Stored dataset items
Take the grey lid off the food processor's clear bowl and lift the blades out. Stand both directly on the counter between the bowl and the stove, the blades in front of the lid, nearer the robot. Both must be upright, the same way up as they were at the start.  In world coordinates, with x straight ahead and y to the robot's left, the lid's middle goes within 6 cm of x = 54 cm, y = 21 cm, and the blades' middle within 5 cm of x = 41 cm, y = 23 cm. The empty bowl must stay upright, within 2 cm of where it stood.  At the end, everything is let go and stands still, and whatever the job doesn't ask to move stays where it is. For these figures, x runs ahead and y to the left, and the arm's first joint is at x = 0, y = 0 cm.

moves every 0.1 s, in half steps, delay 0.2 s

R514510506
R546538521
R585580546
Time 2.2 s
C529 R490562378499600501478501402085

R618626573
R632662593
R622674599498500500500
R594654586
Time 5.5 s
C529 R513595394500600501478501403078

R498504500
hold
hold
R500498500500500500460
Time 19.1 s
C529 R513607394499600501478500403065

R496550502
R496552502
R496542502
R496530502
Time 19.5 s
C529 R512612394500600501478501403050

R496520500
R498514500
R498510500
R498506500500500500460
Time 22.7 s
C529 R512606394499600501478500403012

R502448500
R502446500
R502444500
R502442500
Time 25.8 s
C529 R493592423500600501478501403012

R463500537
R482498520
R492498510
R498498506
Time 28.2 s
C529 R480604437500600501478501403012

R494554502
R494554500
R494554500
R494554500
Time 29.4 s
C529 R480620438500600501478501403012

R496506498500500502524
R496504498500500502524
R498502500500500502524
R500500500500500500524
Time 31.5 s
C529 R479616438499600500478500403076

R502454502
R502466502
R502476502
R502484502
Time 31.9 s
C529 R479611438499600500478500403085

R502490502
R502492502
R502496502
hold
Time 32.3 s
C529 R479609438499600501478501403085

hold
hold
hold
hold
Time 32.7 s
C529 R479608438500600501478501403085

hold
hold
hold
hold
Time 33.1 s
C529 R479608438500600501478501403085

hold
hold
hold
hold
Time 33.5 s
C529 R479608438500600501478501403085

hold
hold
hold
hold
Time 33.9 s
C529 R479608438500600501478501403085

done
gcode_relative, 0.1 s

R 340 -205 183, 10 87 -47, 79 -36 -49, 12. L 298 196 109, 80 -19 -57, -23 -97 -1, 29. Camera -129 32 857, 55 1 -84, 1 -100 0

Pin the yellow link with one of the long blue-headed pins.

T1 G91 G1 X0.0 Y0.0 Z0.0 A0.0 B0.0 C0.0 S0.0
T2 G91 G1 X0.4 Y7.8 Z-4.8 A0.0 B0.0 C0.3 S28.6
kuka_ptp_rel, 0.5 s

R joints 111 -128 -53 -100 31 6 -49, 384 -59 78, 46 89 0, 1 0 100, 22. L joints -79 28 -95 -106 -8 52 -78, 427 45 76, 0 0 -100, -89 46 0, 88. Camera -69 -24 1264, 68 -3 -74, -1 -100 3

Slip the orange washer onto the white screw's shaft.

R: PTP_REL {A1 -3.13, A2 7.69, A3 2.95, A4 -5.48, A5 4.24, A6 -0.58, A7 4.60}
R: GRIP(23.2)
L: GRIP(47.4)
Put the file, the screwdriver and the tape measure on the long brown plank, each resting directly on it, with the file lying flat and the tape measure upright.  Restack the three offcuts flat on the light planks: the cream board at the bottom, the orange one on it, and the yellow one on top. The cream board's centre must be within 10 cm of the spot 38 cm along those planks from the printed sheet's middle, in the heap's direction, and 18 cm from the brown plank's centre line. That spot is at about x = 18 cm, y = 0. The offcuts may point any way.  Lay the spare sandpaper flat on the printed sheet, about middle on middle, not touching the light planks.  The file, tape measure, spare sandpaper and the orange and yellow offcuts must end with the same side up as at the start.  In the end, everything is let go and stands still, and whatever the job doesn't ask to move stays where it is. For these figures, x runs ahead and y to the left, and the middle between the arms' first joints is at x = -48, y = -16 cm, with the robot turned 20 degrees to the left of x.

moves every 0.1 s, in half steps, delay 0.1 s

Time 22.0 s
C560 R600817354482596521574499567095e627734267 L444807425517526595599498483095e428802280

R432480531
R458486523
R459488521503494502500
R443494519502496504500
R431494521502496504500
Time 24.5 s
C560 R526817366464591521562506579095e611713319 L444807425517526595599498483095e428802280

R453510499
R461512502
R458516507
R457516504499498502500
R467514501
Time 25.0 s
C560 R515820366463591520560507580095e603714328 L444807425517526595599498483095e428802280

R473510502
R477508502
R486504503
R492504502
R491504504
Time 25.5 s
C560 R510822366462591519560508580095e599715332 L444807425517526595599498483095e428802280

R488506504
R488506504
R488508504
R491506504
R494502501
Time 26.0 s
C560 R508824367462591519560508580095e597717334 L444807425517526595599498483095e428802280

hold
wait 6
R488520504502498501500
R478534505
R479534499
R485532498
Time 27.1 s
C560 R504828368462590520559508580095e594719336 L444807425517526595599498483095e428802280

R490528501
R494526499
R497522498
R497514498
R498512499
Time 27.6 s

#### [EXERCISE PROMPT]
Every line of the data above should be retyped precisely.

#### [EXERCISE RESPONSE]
Take the grey lid off the food processor's clear bowl and lift the blades out. Stand both directly on the counter between the bowl and the stove, the blades in front of the lid, nearer the robot. Both must be upright, the same way up as they were at the start.  In world coordinates, with x straight ahead and y to the robot's left, the lid's middle goes within 6 cm of x = 54 cm, y = 21 cm, and the blades' middle within 5 cm of x = 41 cm, y = 23 cm. The empty bowl must stay upright, within 2 cm of where it stood.  At the end, everything is let go and stands still, and whatever the job doesn't ask to move stays where it is. For these figures, x runs ahead and y to the left, and the arm's first joint is at x = 0, y = 0 cm.

moves every 0.1 s, in half steps, delay 0.2 s

R514510506
R546538521
R585580546
Time 2.2 s
C529 R490562378499600501478501402085

R618626573
R632662593
R622674599498500500500
R594654586
Time 5.5 s
C529 R513595394500600501478501403078

R498504500
hold
hold
R500498500500500500460
Time 19.1 s
C529 R513607394499600501478500403065

R496550502
R496552502
R496542502
R496530502
Time 19.5 s
C529 R512612394500600501478501403050

R496520500
R498514500
R498510500
R498506500500500500460
Time 22.7 s
C529 R512606394499600501478500403012

R502448500
R502446500
R502444500
R502442500
Time 25.8 s
C529 R493592423500600501478501403012

R463500537
R482498520
R492498510
R498498506
Time 28.2 s
C529 R480604437500600501478501403012

R494554502
R494554500
R494554500
R494554500
Time 29.4 s
C529 R480620438500600501478501403012

R496506498500500502524
R496504498500500502524
R498502500500500502524
R500500500500500500524
Time 31.5 s
C529 R479616438499600500478500403076

R502454502
R502466502
R502476502
R502484502
Time 31.9 s
C529 R479611438499600500478500403085

R502490502
R502492502
R502496502
hold
Time 32.3 s
C529 R479609438499600501478501403085

hold
hold
hold
hold
Time 32.7 s
C529 R479608438500600501478501403085

hold
hold
hold
hold
Time 33.1 s
C529 R479608438500600501478501403085

hold
hold
hold
hold
Time 33.5 s
C529 R479608438500600501478501403085

hold
hold
hold
hold
Time 33.9 s
C529 R479608438500600501478501403085

done
gcode_relative, 0.1 s

R 340 -205 183, 10 87 -47, 79 -36 -49, 12. L 298 196 109, 80 -19 -57, -23 -97 -1, 29. Camera -129 32 857, 55 1 -84, 1 -100 0

Pin the yellow link with one of the long blue-headed pins.

T1 G91 G1 X0.0 Y0.0 Z0.0 A0.0 B0.0 C0.0 S0.0
T2 G91 G1 X0.4 Y7.8 Z-4.8 A0.0 B0.0 C0.3 S28.6
kuka_ptp_rel, 0.5 s

R joints 111 -128 -53 -100 31 6 -49, 384 -59 78, 46 89 0, 1 0 100, 22. L joints -79 28 -95 -106 -8 52 -78, 427 45 76, 0 0 -100, -89 46 0, 88. Camera -69 -24 1264, 68 -3 -74, -1 -100 3

Slip the orange washer onto the white screw's shaft.

R: PTP_REL {A1 -3.13, A2 7.69, A3 2.95, A4 -5.48, A5 4.24, A6 -0.58, A7 4.60}
R: GRIP(23.2)
L: GRIP(47.4)
Put the file, the screwdriver and the tape measure on the long brown plank, each resting directly on it, with the file lying flat and the tape measure upright.  Restack the three offcuts flat on the light planks: the cream board at the bottom, the orange one on it, and the yellow one on top. The cream board's centre must be within 10 cm of the spot 38 cm along those planks from the printed sheet's middle, in the heap's direction, and 18 cm from the brown plank's centre line. That spot is at about x = 18 cm, y = 0. The offcuts may point any way.  Lay the spare sandpaper flat on the printed sheet, about middle on middle, not touching the light planks.  The file, tape measure, spare sandpaper and the orange and yellow offcuts must end with the same side up as at the start.  In the end, everything is let go and stands still, and whatever the job doesn't ask to move stays where it is. For these figures, x runs ahead and y to the left, and the middle between the arms' first joints is at x = -48, y = -16 cm, with the robot turned 20 degrees to the left of x.

moves every 0.1 s, in half steps, delay 0.1 s

Time 22.0 s
C560 R600817354482596521574499567095e627734267 L444807425517526595599498483095e428802280

R432480531
R458486523
R459488521503494502500
R443494519502496504500
R431494521502496504500
Time 24.5 s
C560 R526817366464591521562506579095e611713319 L444807425517526595599498483095e428802280

R453510499
R461512502
R458516507
R457516504499498502500
R467514501
Time 25.0 s
C560 R515820366463591520560507580095e603714328 L444807425517526595599498483095e428802280

R473510502
R477508502
R486504503
R492504502
R491504504
Time 25.5 s
C560 R510822366462591519560508580095e599715332 L444807425517526595599498483095e428802280

R488506504
R488506504
R488508504
R491506504
R494502501
Time 26.0 s
C560 R508824367462591519560508580095e597717334 L444807425517526595599498483095e428802280

hold
wait 6
R488520504502498501500
R478534505
R479534499
R485532498
Time 27.1 s
C560 R504828368462590520559508580095e594719336 L444807425517526595599498483095e428802280

R490528501
R494526499
R497522498
R497514498
R498512499
Time 27.6 s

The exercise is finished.